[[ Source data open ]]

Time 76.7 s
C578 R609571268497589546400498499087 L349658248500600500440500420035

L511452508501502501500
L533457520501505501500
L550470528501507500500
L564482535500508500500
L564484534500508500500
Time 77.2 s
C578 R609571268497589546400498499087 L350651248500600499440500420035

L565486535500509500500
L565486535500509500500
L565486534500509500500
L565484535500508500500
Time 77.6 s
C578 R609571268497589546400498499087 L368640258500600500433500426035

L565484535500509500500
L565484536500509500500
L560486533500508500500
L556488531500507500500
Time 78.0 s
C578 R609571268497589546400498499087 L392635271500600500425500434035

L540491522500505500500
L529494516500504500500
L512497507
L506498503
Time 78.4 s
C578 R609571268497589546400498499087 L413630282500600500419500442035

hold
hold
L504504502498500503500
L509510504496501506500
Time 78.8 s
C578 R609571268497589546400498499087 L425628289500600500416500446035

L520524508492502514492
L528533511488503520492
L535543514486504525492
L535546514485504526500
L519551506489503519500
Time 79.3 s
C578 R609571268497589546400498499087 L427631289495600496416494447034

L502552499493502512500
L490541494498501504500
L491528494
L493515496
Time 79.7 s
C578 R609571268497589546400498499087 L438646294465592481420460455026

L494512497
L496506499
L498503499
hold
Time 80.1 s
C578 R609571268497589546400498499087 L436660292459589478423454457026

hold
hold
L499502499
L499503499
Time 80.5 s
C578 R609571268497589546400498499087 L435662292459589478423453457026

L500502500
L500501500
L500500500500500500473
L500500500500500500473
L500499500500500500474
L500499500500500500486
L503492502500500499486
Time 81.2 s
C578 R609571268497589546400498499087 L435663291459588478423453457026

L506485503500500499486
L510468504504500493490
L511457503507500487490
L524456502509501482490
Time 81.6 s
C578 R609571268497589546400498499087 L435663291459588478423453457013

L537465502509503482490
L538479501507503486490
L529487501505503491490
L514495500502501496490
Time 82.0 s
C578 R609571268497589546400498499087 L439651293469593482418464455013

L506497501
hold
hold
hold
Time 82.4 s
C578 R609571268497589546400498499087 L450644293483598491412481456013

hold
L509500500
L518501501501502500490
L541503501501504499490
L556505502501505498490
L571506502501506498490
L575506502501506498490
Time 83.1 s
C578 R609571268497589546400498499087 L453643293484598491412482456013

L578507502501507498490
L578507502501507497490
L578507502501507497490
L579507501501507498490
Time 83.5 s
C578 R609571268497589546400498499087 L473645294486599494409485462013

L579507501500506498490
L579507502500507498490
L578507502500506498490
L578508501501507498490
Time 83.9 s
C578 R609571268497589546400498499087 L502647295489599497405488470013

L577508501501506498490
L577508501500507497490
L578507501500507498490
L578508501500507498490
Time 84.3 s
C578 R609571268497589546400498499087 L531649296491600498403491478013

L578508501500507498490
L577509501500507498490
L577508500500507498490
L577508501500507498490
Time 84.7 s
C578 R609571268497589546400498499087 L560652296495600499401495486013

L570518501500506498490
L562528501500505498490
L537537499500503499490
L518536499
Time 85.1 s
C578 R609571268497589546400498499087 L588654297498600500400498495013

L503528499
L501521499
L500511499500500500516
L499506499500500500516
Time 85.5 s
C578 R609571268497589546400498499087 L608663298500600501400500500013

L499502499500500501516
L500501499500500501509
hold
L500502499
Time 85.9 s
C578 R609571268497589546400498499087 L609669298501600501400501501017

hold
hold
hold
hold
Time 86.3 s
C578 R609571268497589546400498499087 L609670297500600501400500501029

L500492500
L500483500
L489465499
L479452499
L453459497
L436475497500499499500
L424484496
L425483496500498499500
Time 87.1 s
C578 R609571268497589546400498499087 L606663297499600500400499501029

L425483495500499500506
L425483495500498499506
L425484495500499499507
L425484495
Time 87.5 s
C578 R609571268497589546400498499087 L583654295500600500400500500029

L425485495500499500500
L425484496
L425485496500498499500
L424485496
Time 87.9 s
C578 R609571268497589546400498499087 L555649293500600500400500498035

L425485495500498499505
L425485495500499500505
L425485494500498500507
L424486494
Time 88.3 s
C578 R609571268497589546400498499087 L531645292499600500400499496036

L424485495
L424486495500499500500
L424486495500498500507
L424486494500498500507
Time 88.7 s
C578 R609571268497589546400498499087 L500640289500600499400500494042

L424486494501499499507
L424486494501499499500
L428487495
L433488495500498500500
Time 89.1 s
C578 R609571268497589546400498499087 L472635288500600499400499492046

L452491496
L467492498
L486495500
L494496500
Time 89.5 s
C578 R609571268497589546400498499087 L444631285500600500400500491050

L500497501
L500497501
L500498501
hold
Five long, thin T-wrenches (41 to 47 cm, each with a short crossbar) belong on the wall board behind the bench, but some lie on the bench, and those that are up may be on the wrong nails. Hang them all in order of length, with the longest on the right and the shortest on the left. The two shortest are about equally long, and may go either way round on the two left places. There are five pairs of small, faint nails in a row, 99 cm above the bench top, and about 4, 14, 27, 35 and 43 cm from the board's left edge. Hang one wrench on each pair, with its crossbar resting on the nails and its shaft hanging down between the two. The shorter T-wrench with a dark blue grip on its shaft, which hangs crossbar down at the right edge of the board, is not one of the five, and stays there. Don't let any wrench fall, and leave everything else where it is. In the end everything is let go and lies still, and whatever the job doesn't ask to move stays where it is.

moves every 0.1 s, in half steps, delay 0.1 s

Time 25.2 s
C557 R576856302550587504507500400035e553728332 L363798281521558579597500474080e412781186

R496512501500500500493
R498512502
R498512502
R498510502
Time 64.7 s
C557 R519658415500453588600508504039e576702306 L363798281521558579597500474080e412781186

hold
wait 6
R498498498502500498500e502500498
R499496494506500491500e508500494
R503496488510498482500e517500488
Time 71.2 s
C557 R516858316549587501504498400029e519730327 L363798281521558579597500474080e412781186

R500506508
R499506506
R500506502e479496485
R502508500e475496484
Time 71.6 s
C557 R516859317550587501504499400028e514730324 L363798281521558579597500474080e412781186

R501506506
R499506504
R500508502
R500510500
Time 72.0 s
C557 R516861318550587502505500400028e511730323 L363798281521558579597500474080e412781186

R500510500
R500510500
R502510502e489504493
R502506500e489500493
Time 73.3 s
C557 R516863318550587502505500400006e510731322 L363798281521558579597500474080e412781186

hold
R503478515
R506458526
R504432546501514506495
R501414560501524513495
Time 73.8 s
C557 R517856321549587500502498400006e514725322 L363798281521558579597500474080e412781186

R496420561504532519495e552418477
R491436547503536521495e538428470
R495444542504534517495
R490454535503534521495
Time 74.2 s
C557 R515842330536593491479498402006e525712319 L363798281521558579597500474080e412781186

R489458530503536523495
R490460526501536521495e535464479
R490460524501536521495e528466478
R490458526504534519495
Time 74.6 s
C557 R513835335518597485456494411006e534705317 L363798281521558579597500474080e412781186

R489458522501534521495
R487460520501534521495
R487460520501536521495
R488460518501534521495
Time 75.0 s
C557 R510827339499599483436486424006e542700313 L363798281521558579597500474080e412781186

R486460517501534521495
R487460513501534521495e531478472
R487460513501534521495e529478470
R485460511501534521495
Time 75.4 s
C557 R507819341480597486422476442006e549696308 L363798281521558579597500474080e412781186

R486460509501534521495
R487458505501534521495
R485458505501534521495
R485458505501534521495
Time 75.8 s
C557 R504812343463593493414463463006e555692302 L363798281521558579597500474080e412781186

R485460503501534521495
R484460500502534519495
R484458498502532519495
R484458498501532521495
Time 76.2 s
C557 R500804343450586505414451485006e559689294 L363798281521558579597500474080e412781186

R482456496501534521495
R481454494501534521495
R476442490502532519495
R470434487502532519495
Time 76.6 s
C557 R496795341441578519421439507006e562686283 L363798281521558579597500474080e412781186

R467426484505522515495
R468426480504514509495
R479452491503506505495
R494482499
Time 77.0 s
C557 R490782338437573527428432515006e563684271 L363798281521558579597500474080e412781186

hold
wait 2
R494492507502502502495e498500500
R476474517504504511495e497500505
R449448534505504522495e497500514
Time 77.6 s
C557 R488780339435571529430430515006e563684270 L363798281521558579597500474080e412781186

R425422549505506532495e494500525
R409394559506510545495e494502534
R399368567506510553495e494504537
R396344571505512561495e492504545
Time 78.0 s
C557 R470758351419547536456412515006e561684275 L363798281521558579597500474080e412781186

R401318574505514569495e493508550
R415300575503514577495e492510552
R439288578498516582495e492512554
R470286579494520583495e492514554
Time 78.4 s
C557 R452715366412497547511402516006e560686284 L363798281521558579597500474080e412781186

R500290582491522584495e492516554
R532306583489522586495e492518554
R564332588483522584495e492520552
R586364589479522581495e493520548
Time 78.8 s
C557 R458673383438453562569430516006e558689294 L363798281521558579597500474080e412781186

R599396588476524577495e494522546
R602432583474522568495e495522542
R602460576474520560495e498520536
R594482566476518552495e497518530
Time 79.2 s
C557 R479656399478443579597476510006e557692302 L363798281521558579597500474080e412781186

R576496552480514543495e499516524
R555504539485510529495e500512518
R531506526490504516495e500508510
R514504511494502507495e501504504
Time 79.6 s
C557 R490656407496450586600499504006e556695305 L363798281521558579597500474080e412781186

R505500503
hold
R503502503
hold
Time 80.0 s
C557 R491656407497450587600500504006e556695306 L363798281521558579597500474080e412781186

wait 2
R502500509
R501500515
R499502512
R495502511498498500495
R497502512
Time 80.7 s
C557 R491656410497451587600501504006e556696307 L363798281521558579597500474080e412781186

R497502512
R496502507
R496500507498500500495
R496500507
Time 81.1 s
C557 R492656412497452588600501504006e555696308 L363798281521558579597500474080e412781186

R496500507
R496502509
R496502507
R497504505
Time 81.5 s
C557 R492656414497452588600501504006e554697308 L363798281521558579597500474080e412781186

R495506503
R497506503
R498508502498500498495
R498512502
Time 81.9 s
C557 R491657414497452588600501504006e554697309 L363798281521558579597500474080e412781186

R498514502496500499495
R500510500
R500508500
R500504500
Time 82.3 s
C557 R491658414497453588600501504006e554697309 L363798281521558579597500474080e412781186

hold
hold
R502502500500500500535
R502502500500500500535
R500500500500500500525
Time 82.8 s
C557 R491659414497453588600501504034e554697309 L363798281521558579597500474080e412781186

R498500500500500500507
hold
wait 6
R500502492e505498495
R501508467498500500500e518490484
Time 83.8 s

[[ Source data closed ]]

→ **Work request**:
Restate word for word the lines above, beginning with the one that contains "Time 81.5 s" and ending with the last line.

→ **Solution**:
Time 81.5 s
C557 R492656414497452588600501504006e554697308 L363798281521558579597500474080e412781186

R495506503
R497506503
R498508502498500498495
R498512502
Time 81.9 s
C557 R491657414497452588600501504006e554697309 L363798281521558579597500474080e412781186

R498514502496500499495
R500510500
R500508500
R500504500
Time 82.3 s
C557 R491658414497453588600501504006e554697309 L363798281521558579597500474080e412781186

hold
hold
R502502500500500500535
R502502500500500500535
R500500500500500500525
Time 82.8 s
C557 R491659414497453588600501504034e554697309 L363798281521558579597500474080e412781186

R498500500500500500507
hold
wait 6
R500502492e505498495
R501508467498500500500e518490484
Time 83.8 s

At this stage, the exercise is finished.